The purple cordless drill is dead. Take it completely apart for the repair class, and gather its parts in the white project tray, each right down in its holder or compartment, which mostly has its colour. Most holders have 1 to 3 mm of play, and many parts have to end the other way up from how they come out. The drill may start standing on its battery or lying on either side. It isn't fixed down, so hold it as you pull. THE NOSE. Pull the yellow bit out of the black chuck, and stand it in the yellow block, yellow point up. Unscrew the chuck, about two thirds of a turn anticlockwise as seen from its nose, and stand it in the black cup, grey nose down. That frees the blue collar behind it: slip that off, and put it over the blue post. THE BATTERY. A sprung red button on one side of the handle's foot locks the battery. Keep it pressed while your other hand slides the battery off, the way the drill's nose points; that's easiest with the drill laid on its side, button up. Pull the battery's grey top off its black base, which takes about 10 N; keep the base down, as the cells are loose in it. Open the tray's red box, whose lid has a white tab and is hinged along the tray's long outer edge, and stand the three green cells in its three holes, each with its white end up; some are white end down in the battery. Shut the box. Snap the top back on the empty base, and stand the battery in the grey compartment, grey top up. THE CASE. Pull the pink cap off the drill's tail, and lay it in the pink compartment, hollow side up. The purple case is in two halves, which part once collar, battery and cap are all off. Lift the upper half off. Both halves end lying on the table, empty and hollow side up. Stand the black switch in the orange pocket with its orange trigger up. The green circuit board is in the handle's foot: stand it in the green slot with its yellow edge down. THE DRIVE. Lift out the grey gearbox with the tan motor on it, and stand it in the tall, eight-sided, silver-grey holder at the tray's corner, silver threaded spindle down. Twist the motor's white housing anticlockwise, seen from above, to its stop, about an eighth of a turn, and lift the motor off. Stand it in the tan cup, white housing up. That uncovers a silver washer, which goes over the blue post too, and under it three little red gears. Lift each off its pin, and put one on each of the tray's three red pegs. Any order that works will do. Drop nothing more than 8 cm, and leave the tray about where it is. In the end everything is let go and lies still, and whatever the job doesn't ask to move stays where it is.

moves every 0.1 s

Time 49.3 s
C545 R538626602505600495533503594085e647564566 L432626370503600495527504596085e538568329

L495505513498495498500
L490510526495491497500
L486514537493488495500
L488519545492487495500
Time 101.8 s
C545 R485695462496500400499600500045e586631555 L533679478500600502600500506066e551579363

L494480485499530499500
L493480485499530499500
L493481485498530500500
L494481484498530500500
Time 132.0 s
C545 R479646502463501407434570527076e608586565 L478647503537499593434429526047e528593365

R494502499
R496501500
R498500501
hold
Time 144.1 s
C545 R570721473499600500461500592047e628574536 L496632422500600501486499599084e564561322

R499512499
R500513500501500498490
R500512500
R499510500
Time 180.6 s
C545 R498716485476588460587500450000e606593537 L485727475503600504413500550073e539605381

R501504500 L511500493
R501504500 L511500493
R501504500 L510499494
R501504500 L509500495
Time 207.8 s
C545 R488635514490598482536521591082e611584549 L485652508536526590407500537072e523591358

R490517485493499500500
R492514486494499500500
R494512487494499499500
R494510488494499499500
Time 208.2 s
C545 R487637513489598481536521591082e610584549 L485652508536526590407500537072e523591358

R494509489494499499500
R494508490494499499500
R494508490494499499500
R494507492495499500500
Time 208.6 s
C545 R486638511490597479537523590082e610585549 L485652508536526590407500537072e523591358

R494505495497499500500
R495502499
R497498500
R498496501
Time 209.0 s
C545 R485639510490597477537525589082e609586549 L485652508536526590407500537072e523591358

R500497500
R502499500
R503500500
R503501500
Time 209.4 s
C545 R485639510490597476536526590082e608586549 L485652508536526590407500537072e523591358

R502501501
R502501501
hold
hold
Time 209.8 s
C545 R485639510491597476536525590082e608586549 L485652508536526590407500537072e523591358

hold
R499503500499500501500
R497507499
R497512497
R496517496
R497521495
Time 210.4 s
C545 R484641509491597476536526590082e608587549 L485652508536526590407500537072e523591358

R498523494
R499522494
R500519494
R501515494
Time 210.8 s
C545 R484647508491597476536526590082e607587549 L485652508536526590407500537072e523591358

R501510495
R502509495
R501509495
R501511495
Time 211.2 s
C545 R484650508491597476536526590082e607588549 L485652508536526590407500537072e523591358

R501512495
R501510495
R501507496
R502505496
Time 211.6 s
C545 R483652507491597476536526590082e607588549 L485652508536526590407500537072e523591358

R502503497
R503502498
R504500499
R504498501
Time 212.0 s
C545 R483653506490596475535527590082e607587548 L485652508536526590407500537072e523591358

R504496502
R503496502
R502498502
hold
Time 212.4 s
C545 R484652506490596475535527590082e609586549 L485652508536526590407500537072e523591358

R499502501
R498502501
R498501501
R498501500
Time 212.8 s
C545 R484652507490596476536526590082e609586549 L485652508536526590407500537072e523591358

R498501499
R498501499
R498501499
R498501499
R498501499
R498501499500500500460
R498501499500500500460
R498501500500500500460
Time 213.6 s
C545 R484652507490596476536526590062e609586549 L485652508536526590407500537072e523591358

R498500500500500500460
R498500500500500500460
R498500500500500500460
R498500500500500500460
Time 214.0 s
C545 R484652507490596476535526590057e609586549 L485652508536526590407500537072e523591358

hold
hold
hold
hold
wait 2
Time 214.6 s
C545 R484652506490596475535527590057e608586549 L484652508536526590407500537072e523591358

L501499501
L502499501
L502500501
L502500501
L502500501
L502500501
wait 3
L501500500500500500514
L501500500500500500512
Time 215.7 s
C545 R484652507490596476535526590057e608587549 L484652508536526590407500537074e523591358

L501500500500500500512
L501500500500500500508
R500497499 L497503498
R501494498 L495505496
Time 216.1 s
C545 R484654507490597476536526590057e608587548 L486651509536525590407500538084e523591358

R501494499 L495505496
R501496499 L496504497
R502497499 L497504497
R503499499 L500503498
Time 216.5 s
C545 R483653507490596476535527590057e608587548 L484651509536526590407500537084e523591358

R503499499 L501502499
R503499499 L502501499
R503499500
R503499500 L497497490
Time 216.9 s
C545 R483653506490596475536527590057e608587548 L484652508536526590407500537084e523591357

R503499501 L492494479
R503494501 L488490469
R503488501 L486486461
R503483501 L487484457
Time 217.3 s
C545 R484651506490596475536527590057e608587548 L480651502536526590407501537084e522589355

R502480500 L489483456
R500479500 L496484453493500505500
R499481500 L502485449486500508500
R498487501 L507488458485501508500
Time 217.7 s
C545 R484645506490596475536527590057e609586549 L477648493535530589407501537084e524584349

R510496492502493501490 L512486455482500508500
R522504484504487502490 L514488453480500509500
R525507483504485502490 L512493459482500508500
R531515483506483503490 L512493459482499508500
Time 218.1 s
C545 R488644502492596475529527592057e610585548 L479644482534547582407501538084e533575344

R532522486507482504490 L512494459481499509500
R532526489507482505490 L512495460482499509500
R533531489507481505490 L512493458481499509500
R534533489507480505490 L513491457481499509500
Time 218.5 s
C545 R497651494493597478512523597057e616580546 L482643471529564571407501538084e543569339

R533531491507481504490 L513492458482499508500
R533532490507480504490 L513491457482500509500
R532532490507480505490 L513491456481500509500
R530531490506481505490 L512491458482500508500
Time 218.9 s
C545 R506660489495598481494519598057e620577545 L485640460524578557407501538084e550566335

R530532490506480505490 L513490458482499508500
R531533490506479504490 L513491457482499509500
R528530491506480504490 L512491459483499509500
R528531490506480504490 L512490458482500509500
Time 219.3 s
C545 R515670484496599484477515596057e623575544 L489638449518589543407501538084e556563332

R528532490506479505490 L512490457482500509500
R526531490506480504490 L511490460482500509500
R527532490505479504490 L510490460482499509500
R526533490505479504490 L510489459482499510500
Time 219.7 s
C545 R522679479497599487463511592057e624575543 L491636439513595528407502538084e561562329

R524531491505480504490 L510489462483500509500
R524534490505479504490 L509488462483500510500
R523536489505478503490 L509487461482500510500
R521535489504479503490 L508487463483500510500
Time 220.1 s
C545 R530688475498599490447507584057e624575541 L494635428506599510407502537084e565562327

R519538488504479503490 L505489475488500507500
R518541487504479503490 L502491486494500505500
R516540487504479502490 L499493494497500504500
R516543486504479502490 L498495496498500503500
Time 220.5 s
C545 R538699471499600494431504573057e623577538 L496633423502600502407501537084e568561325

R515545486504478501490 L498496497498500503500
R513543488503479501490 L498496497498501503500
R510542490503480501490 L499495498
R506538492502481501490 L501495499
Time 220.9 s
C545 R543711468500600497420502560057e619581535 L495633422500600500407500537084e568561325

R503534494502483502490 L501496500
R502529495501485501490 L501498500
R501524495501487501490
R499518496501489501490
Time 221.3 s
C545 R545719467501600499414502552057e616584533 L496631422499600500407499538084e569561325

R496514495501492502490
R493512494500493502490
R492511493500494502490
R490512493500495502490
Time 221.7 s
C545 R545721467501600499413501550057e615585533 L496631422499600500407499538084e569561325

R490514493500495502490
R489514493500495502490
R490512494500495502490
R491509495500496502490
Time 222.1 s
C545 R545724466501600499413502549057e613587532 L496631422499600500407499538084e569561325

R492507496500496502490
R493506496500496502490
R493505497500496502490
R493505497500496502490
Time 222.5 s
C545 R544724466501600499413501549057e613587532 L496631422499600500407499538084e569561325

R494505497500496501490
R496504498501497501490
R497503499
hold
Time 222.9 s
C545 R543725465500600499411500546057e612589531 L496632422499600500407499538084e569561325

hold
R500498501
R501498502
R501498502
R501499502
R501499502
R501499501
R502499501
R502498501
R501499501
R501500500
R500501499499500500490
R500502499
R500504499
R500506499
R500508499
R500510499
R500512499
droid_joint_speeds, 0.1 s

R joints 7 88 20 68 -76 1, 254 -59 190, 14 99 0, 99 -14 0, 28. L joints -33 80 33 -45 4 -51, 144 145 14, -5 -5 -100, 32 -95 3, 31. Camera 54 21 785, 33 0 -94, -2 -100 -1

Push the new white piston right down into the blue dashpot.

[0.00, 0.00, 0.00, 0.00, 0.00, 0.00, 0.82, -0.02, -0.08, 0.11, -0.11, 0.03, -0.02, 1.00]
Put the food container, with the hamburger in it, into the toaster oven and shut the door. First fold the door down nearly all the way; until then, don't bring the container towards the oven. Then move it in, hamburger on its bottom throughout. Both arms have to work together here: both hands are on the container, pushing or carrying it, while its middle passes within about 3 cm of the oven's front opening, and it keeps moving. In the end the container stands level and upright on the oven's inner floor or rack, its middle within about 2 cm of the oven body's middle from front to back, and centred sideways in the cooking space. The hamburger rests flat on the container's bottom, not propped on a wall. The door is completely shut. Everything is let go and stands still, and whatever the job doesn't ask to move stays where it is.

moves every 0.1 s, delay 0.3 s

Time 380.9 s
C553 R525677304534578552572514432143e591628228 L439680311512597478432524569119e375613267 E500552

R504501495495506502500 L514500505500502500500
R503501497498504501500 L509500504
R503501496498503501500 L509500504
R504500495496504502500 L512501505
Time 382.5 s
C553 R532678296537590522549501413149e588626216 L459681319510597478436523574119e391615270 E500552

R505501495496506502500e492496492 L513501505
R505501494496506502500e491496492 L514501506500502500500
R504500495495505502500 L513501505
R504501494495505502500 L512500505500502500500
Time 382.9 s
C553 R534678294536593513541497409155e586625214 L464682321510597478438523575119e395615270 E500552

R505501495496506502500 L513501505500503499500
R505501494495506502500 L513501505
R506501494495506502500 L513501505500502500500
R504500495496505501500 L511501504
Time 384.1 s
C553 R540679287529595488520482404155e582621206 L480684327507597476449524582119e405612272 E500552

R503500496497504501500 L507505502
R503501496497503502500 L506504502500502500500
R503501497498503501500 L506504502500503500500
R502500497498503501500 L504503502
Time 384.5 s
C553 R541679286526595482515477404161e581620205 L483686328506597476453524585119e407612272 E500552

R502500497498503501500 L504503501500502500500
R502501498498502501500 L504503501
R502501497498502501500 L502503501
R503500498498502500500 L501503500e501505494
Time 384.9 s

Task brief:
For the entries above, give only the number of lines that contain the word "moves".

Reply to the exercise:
2